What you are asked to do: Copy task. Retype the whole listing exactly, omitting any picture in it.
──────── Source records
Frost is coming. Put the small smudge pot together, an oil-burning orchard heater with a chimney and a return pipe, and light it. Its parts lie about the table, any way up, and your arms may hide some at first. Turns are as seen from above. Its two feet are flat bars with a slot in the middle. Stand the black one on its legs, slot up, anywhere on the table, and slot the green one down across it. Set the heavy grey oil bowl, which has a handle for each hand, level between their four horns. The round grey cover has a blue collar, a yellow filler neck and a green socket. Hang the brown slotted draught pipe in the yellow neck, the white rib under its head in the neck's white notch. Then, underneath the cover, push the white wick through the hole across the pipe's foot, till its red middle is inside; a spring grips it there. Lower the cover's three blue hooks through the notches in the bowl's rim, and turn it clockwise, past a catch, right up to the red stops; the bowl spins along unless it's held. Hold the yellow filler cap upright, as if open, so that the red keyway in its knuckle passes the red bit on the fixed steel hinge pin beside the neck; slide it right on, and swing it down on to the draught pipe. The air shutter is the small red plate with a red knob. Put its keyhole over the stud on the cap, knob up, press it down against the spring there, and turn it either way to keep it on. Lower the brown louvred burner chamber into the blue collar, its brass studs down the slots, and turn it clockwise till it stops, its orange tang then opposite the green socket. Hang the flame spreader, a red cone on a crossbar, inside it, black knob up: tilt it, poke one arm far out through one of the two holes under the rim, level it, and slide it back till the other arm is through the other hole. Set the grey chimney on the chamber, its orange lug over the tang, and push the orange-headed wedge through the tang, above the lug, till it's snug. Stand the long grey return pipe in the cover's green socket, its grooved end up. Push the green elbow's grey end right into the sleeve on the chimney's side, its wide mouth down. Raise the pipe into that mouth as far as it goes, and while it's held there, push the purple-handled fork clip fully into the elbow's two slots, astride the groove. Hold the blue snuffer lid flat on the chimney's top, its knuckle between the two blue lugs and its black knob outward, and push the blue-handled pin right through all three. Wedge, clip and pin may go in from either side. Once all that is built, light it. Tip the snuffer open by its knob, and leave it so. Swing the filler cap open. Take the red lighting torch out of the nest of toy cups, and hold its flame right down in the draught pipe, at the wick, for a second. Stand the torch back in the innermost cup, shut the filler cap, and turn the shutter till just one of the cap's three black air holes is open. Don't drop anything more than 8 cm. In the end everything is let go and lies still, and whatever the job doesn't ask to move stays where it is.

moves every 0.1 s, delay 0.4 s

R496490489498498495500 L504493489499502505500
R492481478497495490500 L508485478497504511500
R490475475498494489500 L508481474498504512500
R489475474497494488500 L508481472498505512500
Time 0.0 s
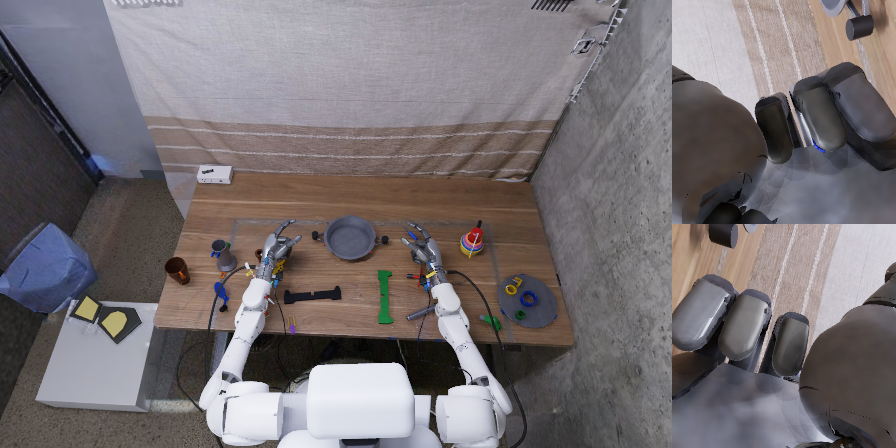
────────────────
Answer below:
Frost is coming. Put the small smudge pot together, an oil-burning orchard heater with a chimney and a return pipe, and light it. Its parts lie about the table, any way up, and your arms may hide some at first. Turns are as seen from above. Its two feet are flat bars with a slot in the middle. Stand the black one on its legs, slot up, anywhere on the table, and slot the green one down across it. Set the heavy grey oil bowl, which has a handle for each hand, level between their four horns. The round grey cover has a blue collar, a yellow filler neck and a green socket. Hang the brown slotted draught pipe in the yellow neck, the white rib under its head in the neck's white notch. Then, underneath the cover, push the white wick through the hole across the pipe's foot, till its red middle is inside; a spring grips it there. Lower the cover's three blue hooks through the notches in the bowl's rim, and turn it clockwise, past a catch, right up to the red stops; the bowl spins along unless it's held. Hold the yellow filler cap upright, as if open, so that the red keyway in its knuckle passes the red bit on the fixed steel hinge pin beside the neck; slide it right on, and swing it down on to the draught pipe. The air shutter is the small red plate with a red knob. Put its keyhole over the stud on the cap, knob up, press it down against the spring there, and turn it either way to keep it on. Lower the brown louvred burner chamber into the blue collar, its brass studs down the slots, and turn it clockwise till it stops, its orange tang then opposite the green socket. Hang the flame spreader, a red cone on a crossbar, inside it, black knob up: tilt it, poke one arm far out through one of the two holes under the rim, level it, and slide it back till the other arm is through the other hole. Set the grey chimney on the chamber, its orange lug over the tang, and push the orange-headed wedge through the tang, above the lug, till it's snug. Stand the long grey return pipe in the cover's green socket, its grooved end up. Push the green elbow's grey end right into the sleeve on the chimney's side, its wide mouth down. Raise the pipe into that mouth as far as it goes, and while it's held there, push the purple-handled fork clip fully into the elbow's two slots, astride the groove. Hold the blue snuffer lid flat on the chimney's top, its knuckle between the two blue lugs and its black knob outward, and push the blue-handled pin right through all three. Wedge, clip and pin may go in from either side. Once all that is built, light it. Tip the snuffer open by its knob, and leave it so. Swing the filler cap open. Take the red lighting torch out of the nest of toy cups, and hold its flame right down in the draught pipe, at the wick, for a second. Stand the torch back in the innermost cup, shut the filler cap, and turn the shutter till just one of the cap's three black air holes is open. Don't drop anything more than 8 cm. In the end everything is let go and lies still, and whatever the job doesn't ask to move stays where it is.

moves every 0.1 s, delay 0.4 s

R496490489498498495500 L504493489499502505500
R492481478497495490500 L508485478497504511500
R490475475498494489500 L508481474498504512500
R489475474497494488500 L508481472498505512500
Time 0.0 s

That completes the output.